DAPL, controlled by Energy Transfer Partners, has reportedly cost $4.8bn, of which $2.5bn was financed by loans. The project-level loans have been tied to 17 banks.
A number sold out of the loans after public pressure, including ING and BNP Paribas.
This month, Cook, as part of the Indigenous Women’s Divestment Delegation, met with Deutsche Bank to discuss the currently-suspended Keystone XL Pipeline.

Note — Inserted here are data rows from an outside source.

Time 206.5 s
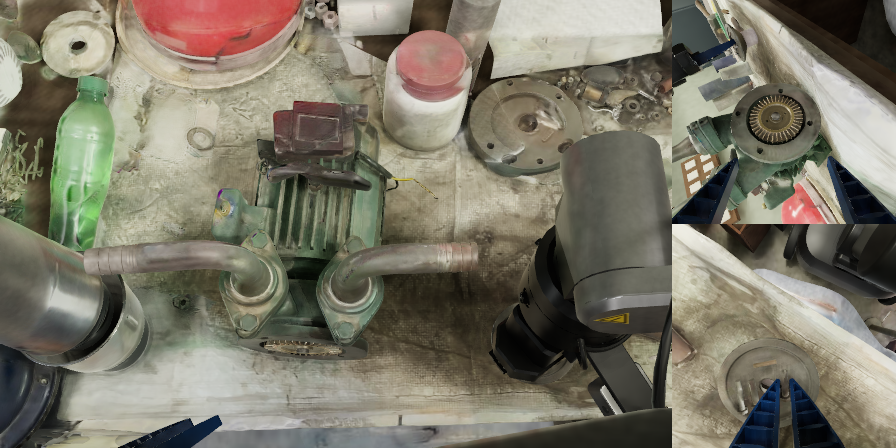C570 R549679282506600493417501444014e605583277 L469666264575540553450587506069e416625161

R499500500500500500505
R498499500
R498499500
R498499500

Deutsche Bank is one of many banks “supporting” TransCanada Pipelines, the operator of Keystone XL, according to a Rainforest Action Network investigation from this May, which identified around 20 finance institutions that played “a range of roles on its current lines of credit and recent bond sales”. It did not specify Deutsche Bank’s role.
Deutsche Bank, which confirmed the meeting with the Indigenous Women’s Divestment Delegation, said in a statement to RI: “Deutsche Bank is NOT financing the named pipeline projects. We appreciate the respectful, fair discourse with many of our stakeholders, including numerous NGOs.”
Osprey Orielle Lake, Founder of Women’s Earth and Climate Action Network International and Co-Director of Indigenous Women’s Divestment Delegations, said: “As a lead financier of the fossil fuel industry in Europe, Deutsche must be accountable to activities of the companies they finance regarding further destruction of the climate, the violation of indigenous rights, escaping harms to public health during a pandemic, and increased rates of violence towards indigenous women living near ‘man camps’ associated with pipeline construction.”
“Man camps”, which house pipeline workers, have been linked to increased crime, drug use and sexual violence, and trafficking in indigenous communities.
The Deutsche Bank spokesman said: “We have clear policies on pipeline projects and the respect of human rights. We comment in detail on our positions on the criticized issues in our Environmental and Social Policy Framework as well as in our Non-Financial Report.”